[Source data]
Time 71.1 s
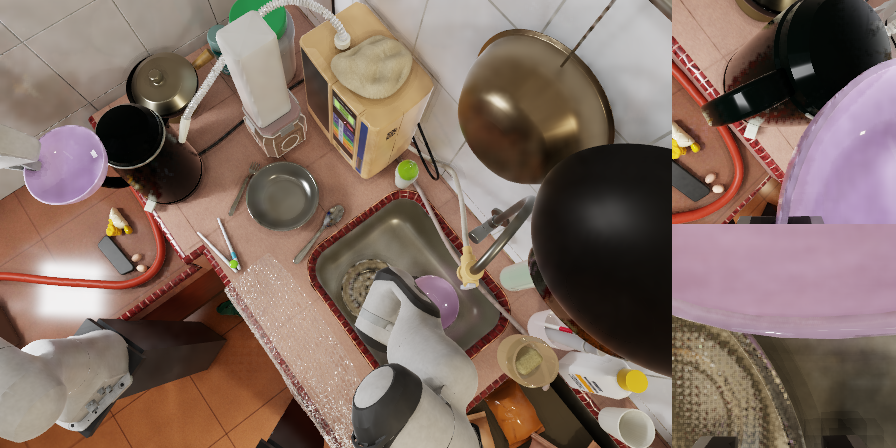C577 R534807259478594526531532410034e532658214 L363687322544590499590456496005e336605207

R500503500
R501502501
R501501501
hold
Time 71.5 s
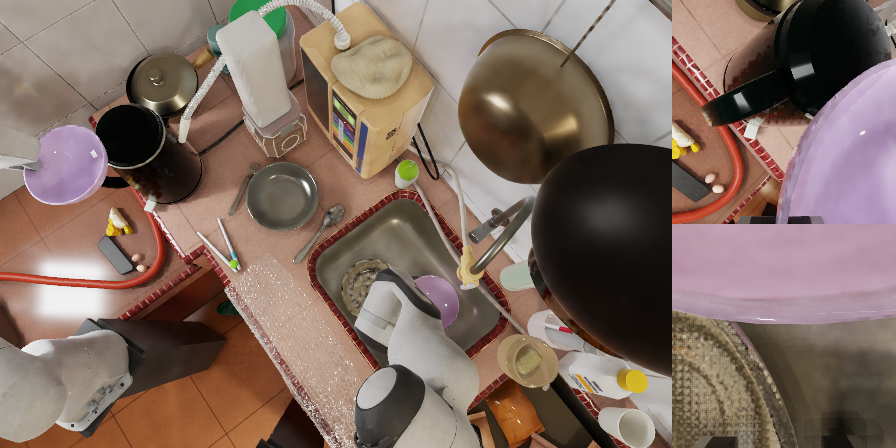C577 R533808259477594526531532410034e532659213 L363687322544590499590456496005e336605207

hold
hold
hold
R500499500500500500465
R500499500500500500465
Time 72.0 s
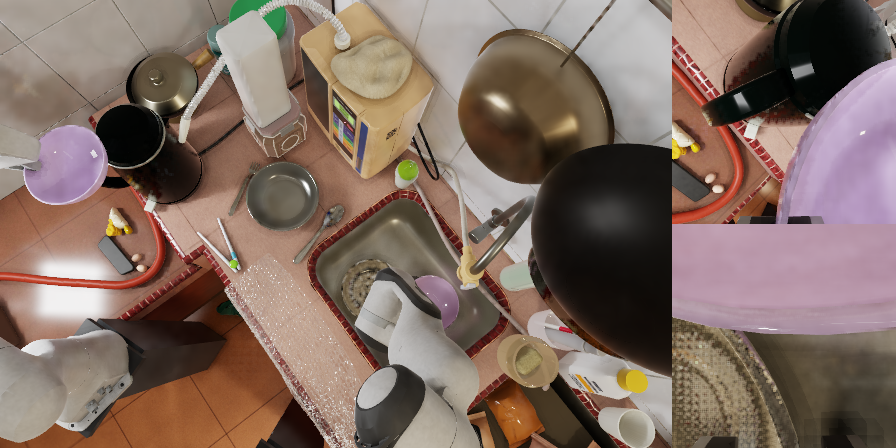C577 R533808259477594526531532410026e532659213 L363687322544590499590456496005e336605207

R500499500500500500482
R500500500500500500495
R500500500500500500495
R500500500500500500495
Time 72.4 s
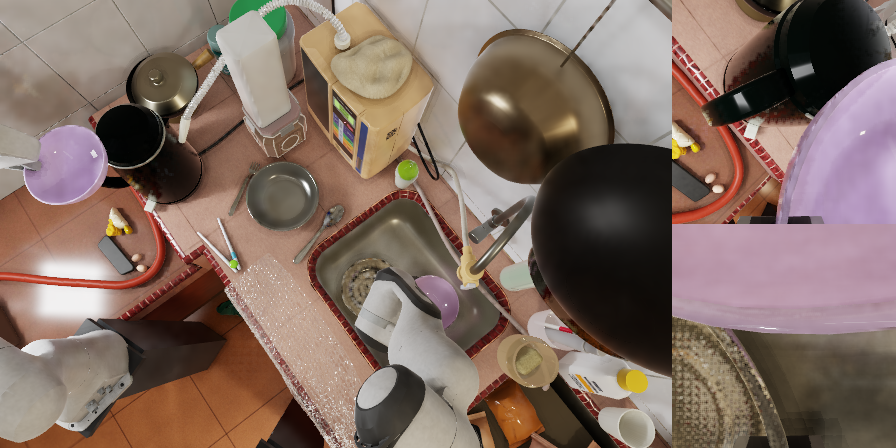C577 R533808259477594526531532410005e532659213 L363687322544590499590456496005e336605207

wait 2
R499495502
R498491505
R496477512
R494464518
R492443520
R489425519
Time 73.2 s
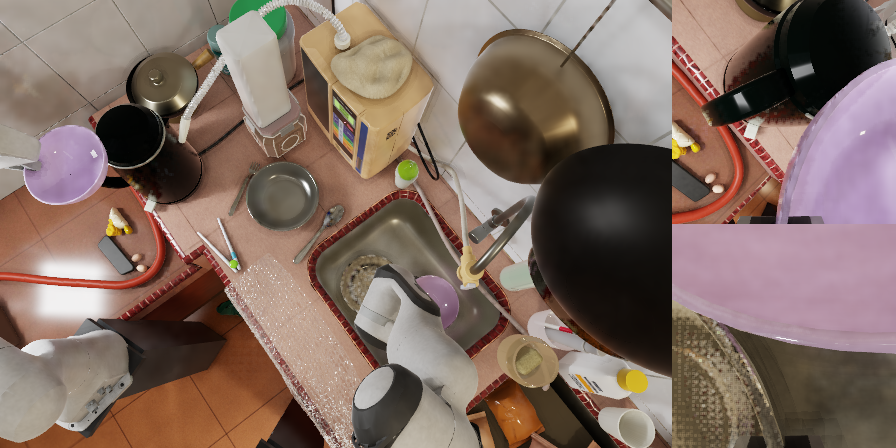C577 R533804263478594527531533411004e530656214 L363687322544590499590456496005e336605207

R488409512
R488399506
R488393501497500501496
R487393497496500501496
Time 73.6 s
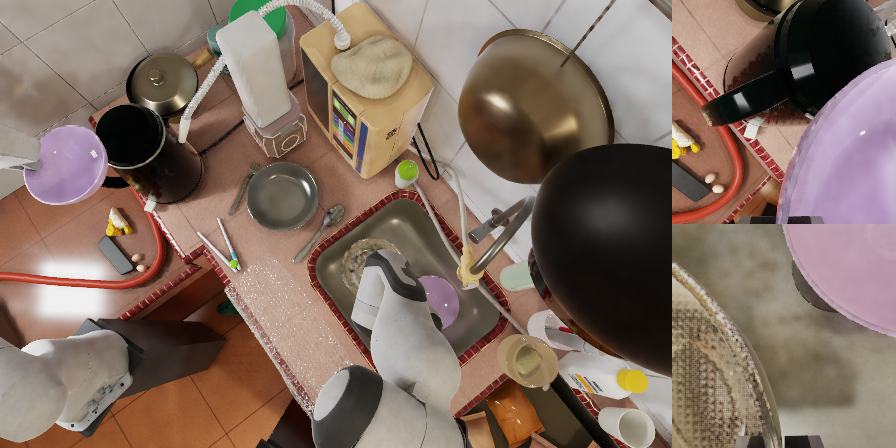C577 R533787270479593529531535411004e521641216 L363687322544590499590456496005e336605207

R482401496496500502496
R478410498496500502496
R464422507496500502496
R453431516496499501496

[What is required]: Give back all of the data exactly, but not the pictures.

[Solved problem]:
Time 71.1 s
C577 R534807259478594526531532410034e532658214 L363687322544590499590456496005e336605207

R500503500
R501502501
R501501501
hold
Time 71.5 s
C577 R533808259477594526531532410034e532659213 L363687322544590499590456496005e336605207

hold
hold
hold
R500499500500500500465
R500499500500500500465
Time 72.0 s
C577 R533808259477594526531532410026e532659213 L363687322544590499590456496005e336605207

R500499500500500500482
R500500500500500500495
R500500500500500500495
R500500500500500500495
Time 72.4 s
C577 R533808259477594526531532410005e532659213 L363687322544590499590456496005e336605207

wait 2
R499495502
R498491505
R496477512
R494464518
R492443520
R489425519
Time 73.2 s
C577 R533804263478594527531533411004e530656214 L363687322544590499590456496005e336605207

R488409512
R488399506
R488393501497500501496
R487393497496500501496
Time 73.6 s
C577 R533787270479593529531535411004e521641216 L363687322544590499590456496005e336605207

R482401496496500502496
R478410498496500502496
R464422507496500502496
R453431516496499501496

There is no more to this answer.